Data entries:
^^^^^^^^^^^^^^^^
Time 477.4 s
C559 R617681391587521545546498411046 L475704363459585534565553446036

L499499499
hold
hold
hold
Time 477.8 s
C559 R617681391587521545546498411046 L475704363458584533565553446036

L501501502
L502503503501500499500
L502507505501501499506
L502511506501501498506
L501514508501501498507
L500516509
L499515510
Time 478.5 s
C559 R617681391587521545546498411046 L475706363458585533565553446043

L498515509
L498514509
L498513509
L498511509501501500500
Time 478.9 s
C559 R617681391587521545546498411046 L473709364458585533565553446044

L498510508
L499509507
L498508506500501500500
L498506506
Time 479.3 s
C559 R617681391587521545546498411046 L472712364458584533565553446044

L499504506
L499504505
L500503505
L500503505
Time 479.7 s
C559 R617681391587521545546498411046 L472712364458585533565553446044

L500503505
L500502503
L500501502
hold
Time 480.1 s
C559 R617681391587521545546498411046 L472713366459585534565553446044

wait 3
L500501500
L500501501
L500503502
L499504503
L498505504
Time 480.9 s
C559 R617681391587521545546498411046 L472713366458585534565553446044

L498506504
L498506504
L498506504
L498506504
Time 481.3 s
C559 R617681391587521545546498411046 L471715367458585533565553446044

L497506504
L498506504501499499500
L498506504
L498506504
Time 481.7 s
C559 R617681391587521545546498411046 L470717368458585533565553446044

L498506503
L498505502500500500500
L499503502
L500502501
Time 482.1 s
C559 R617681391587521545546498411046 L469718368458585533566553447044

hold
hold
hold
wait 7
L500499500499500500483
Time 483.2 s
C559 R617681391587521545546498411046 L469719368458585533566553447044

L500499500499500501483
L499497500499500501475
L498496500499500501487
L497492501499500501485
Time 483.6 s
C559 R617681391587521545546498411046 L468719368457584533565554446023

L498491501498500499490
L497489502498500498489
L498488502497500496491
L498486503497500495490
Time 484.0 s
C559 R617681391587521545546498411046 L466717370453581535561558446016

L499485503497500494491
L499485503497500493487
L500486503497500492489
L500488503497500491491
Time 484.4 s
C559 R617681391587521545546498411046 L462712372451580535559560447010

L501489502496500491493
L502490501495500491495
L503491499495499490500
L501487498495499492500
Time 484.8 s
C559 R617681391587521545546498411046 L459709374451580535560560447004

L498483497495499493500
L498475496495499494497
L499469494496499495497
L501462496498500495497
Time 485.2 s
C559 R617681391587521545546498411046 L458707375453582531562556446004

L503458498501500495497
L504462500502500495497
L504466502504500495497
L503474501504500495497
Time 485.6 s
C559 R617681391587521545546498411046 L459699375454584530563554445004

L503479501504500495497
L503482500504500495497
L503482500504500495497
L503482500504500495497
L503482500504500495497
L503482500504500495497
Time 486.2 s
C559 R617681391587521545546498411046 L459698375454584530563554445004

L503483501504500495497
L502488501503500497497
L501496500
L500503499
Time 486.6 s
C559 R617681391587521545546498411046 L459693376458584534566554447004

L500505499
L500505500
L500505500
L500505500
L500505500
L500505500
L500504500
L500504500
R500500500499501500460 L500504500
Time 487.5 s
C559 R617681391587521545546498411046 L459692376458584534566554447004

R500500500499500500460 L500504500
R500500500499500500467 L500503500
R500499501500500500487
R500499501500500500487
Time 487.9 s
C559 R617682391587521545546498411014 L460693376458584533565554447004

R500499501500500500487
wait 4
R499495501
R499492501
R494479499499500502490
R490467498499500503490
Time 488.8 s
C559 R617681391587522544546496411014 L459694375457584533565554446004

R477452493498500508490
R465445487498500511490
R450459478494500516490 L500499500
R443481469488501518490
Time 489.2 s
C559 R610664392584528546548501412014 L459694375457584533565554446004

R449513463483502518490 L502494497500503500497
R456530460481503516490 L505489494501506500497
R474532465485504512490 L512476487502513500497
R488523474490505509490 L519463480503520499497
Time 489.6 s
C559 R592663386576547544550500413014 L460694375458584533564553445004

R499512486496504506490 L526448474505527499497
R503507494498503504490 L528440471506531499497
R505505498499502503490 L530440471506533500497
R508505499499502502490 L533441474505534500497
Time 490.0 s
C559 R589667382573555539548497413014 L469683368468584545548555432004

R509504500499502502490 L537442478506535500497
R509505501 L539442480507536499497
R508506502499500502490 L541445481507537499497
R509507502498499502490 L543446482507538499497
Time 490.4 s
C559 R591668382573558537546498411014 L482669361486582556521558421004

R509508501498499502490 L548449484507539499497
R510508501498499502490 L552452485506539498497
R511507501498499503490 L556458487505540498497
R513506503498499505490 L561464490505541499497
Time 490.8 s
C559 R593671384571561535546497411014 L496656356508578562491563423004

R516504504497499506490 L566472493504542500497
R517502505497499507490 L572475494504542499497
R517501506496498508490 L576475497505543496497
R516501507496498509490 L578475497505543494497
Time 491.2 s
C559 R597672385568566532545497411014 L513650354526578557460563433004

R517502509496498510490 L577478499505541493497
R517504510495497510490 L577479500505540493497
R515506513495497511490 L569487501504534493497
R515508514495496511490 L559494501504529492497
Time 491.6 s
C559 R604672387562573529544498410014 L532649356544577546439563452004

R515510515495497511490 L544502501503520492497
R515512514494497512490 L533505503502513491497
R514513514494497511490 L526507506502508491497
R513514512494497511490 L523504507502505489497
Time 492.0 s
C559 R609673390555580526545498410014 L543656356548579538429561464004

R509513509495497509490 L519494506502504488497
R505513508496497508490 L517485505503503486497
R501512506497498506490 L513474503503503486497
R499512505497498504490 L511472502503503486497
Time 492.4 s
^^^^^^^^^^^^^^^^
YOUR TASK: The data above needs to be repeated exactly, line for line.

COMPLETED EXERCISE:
Time 477.4 s
C559 R617681391587521545546498411046 L475704363459585534565553446036

L499499499
hold
hold
hold
Time 477.8 s
C559 R617681391587521545546498411046 L475704363458584533565553446036

L501501502
L502503503501500499500
L502507505501501499506
L502511506501501498506
L501514508501501498507
L500516509
L499515510
Time 478.5 s
C559 R617681391587521545546498411046 L475706363458585533565553446043

L498515509
L498514509
L498513509
L498511509501501500500
Time 478.9 s
C559 R617681391587521545546498411046 L473709364458585533565553446044

L498510508
L499509507
L498508506500501500500
L498506506
Time 479.3 s
C559 R617681391587521545546498411046 L472712364458584533565553446044

L499504506
L499504505
L500503505
L500503505
Time 479.7 s
C559 R617681391587521545546498411046 L472712364458585533565553446044

L500503505
L500502503
L500501502
hold
Time 480.1 s
C559 R617681391587521545546498411046 L472713366459585534565553446044

wait 3
L500501500
L500501501
L500503502
L499504503
L498505504
Time 480.9 s
C559 R617681391587521545546498411046 L472713366458585534565553446044

L498506504
L498506504
L498506504
L498506504
Time 481.3 s
C559 R617681391587521545546498411046 L471715367458585533565553446044

L497506504
L498506504501499499500
L498506504
L498506504
Time 481.7 s
C559 R617681391587521545546498411046 L470717368458585533565553446044

L498506503
L498505502500500500500
L499503502
L500502501
Time 482.1 s
C559 R617681391587521545546498411046 L469718368458585533566553447044

hold
hold
hold
wait 7
L500499500499500500483
Time 483.2 s
C559 R617681391587521545546498411046 L469719368458585533566553447044

L500499500499500501483
L499497500499500501475
L498496500499500501487
L497492501499500501485
Time 483.6 s
C559 R617681391587521545546498411046 L468719368457584533565554446023

L498491501498500499490
L497489502498500498489
L498488502497500496491
L498486503497500495490
Time 484.0 s
C559 R617681391587521545546498411046 L466717370453581535561558446016

L499485503497500494491
L499485503497500493487
L500486503497500492489
L500488503497500491491
Time 484.4 s
C559 R617681391587521545546498411046 L462712372451580535559560447010

L501489502496500491493
L502490501495500491495
L503491499495499490500
L501487498495499492500
Time 484.8 s
C559 R617681391587521545546498411046 L459709374451580535560560447004

L498483497495499493500
L498475496495499494497
L499469494496499495497
L501462496498500495497
Time 485.2 s
C559 R617681391587521545546498411046 L458707375453582531562556446004

L503458498501500495497
L504462500502500495497
L504466502504500495497
L503474501504500495497
Time 485.6 s
C559 R617681391587521545546498411046 L459699375454584530563554445004

L503479501504500495497
L503482500504500495497
L503482500504500495497
L503482500504500495497
L503482500504500495497
L503482500504500495497
Time 486.2 s
C559 R617681391587521545546498411046 L459698375454584530563554445004

L503483501504500495497
L502488501503500497497
L501496500
L500503499
Time 486.6 s
C559 R617681391587521545546498411046 L459693376458584534566554447004

L500505499
L500505500
L500505500
L500505500
L500505500
L500505500
L500504500
L500504500
R500500500499501500460 L500504500
Time 487.5 s
C559 R617681391587521545546498411046 L459692376458584534566554447004

R500500500499500500460 L500504500
R500500500499500500467 L500503500
R500499501500500500487
R500499501500500500487
Time 487.9 s
C559 R617682391587521545546498411014 L460693376458584533565554447004

R500499501500500500487
wait 4
R499495501
R499492501
R494479499499500502490
R490467498499500503490
Time 488.8 s
C559 R617681391587522544546496411014 L459694375457584533565554446004

R477452493498500508490
R465445487498500511490
R450459478494500516490 L500499500
R443481469488501518490
Time 489.2 s
C559 R610664392584528546548501412014 L459694375457584533565554446004

R449513463483502518490 L502494497500503500497
R456530460481503516490 L505489494501506500497
R474532465485504512490 L512476487502513500497
R488523474490505509490 L519463480503520499497
Time 489.6 s
C559 R592663386576547544550500413014 L460694375458584533564553445004

R499512486496504506490 L526448474505527499497
R503507494498503504490 L528440471506531499497
R505505498499502503490 L530440471506533500497
R508505499499502502490 L533441474505534500497
Time 490.0 s
C559 R589667382573555539548497413014 L469683368468584545548555432004

R509504500499502502490 L537442478506535500497
R509505501 L539442480507536499497
R508506502499500502490 L541445481507537499497
R509507502498499502490 L543446482507538499497
Time 490.4 s
C559 R591668382573558537546498411014 L482669361486582556521558421004

R509508501498499502490 L548449484507539499497
R510508501498499502490 L552452485506539498497
R511507501498499503490 L556458487505540498497
R513506503498499505490 L561464490505541499497
Time 490.8 s
C559 R593671384571561535546497411014 L496656356508578562491563423004

R516504504497499506490 L566472493504542500497
R517502505497499507490 L572475494504542499497
R517501506496498508490 L576475497505543496497
R516501507496498509490 L578475497505543494497
Time 491.2 s
C559 R597672385568566532545497411014 L513650354526578557460563433004

R517502509496498510490 L577478499505541493497
R517504510495497510490 L577479500505540493497
R515506513495497511490 L569487501504534493497
R515508514495496511490 L559494501504529492497
Time 491.6 s
C559 R604672387562573529544498410014 L532649356544577546439563452004

R515510515495497511490 L544502501503520492497
R515512514494497512490 L533505503502513491497
R514513514494497511490 L526507506502508491497
R513514512494497511490 L523504507502505489497
Time 492.0 s
C559 R609673390555580526545498410014 L543656356548579538429561464004

R509513509495497509490 L519494506502504488497
R505513508496497508490 L517485505503503486497
R501512506497498506490 L513474503503503486497
R499512505497498504490 L511472502503503486497
Time 492.4 s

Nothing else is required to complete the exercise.